Similar leaks occur in transmission lines.
Water leakage is the same as power loss.
Electricity is also sent to the Tokyo metropolitan area from nuclear power plants in Fukushima and Niigata prefectures, and the length of the wires is as long as 300 km.
It will decrease by about 4.8% from this far-off power plant until electricity reaches a general household.
Around 60 years ago, 24% of electricity was gone.

Imagine flowing water through a water pipe, the more powerful the pump that pumps out the water, the stronger the water flow.
In the case of electricity, if the current does not change, it is more efficient to send it out by applying a tremendous voltage of 500,000 volts.
The thicker the water pipe, the more water can flow, the thicker the wire, the more electricity can flow.
From the power station, electricity is sent out at once using a lot of wires with a thickness of about 4cm.

Electric wires near ordinary households are only 2 cm thick, and the voltage is 100 volts.
Because the wires are thin and the voltage is low, electricity is easily lost during power transmission.
Even at a distance of just a few kilometers, there will be as little electricity as it will go down through hundreds of kilometers over a thick transmission line.

JP 2003-284244 A

Nikkei Electronics October 19, 2009 issue "Special feature Smart Grid ON!-Next-generation power network created by storage batteries and sensors-" pp. 29-56

Despite the constant efforts of Japanese power companies, the electricity supplied to each household is never high-quality electricity as described below.
As described in paragraph [0019], in a conventional power transmission network, the frequency and output tend to become unstable as the distance from the power plant increases.
In addition, as described in paragraphs [0019] to [0023] in the above-mentioned constant efforts, more power is consumed in the transmission network than necessary to supply high-quality electricity to each household. There is also a side.
The technical problem at the time of purchasing solar power generation is the content as disclosed in Japanese Patent Application Laid-Open No. 2003-284244, which is presented as Patent Document 1, which means ancillary electricity that means ancillary In this way, the point of view is whether to execute control for supplying power to the transmission line in the area in charge of the distribution substation.
Some materials have the names dirty electricity and clean electricity, but they have a completely different meaning depending on the position of the speaker, so they are not used in this application.

Compared to redox flow batteries and sodium-sulfur batteries, secondary batteries installed in general consumers, such as the attached data, must naturally be guaranteed safety, but the performance required for batteries mounted in automobiles Is not expensive (reference website http://www.kyocera.co.jp/solar/prdct/power/index.html).
Secondary batteries installed in general consumers like this document can be cheaper due to the mass production effect of mass production.
Large quality stabilization circuits such as on-load tap changers used in distribution substations are expensive, but 3-5 kw class devices are not so expensive.
The electric power company grasps the power that can be supplied from each household by the wired or wireless communication while paying sufficient attention to the privacy of each household.
Each household owns a power generation device and a secondary battery, so that even if a failure occurs in the public power grid, supply the minimum amount of electricity to information and communication equipment such as refrigerators, telephones, personal computers, and TVs. Independent operation during disasters with minimal disruption.
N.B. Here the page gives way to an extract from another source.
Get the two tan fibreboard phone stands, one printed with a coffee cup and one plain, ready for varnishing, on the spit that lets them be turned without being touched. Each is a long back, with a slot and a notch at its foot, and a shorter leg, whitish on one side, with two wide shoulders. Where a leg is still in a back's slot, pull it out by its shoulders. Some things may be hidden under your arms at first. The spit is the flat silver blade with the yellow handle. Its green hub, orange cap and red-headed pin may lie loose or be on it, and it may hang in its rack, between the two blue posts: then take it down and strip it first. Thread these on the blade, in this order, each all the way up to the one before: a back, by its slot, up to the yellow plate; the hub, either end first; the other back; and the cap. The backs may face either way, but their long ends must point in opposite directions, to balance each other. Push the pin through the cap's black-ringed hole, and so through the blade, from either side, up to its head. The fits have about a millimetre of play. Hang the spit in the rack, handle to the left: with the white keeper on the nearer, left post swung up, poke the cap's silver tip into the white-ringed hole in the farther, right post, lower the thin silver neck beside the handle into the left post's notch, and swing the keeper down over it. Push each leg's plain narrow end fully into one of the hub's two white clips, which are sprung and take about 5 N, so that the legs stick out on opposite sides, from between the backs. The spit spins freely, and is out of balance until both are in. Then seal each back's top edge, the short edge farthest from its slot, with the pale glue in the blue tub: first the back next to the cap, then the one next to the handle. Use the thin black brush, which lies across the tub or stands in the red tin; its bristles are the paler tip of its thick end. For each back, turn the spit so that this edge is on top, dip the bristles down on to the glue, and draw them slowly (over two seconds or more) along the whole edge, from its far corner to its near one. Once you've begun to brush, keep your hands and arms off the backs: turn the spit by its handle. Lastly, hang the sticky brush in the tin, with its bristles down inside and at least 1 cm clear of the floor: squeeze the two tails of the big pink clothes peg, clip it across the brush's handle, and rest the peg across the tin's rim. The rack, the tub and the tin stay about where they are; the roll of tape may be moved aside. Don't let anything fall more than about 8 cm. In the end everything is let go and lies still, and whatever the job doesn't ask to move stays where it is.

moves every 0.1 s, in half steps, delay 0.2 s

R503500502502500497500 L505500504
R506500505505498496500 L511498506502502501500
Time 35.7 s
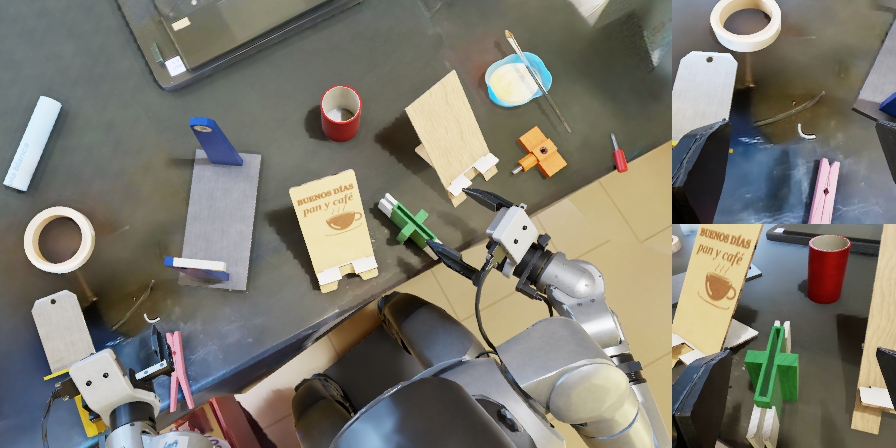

Although not in the past, ordinary households near power consumption areas will have many small power generation facilities with the same functions as nuclear power plants and thermal power plants. The power transmission cost is reduced.
You can reduce the number of high-voltage transmission lines that are somewhat worried about electromagnetic wave problems, and when combined with other methods, you can remove the high-voltage lines that hinder the scenery in the scenic area.
If the electricity supplied by general consumers is well managed, the capacity of the utility pole transformer beyond the safety margin is not necessary.
In this device, a multiple safety device used in the case where a current more than expected such as a circuit breaker composed of a semiconductor switch or the like flows is essential. It is also important to ensure the privacy of ordinary households in terms of information.
There are three-phase 200V power sources for factories and power sources for AA and AA lamps for electricity transmitted in Japan, but in this application, three-phase 200V power sources are mainly supplied by power companies. I think so.
Of course, Japanese companies that use three-phase 200V power are also hoping to reduce carbon dioxide emissions by combining thorough energy conservation with energy creation and energy storage.

  The invention according to the present application is specified by the matters described in each claim of “Claims”.

  Means for solving the problems of the present invention will be described below.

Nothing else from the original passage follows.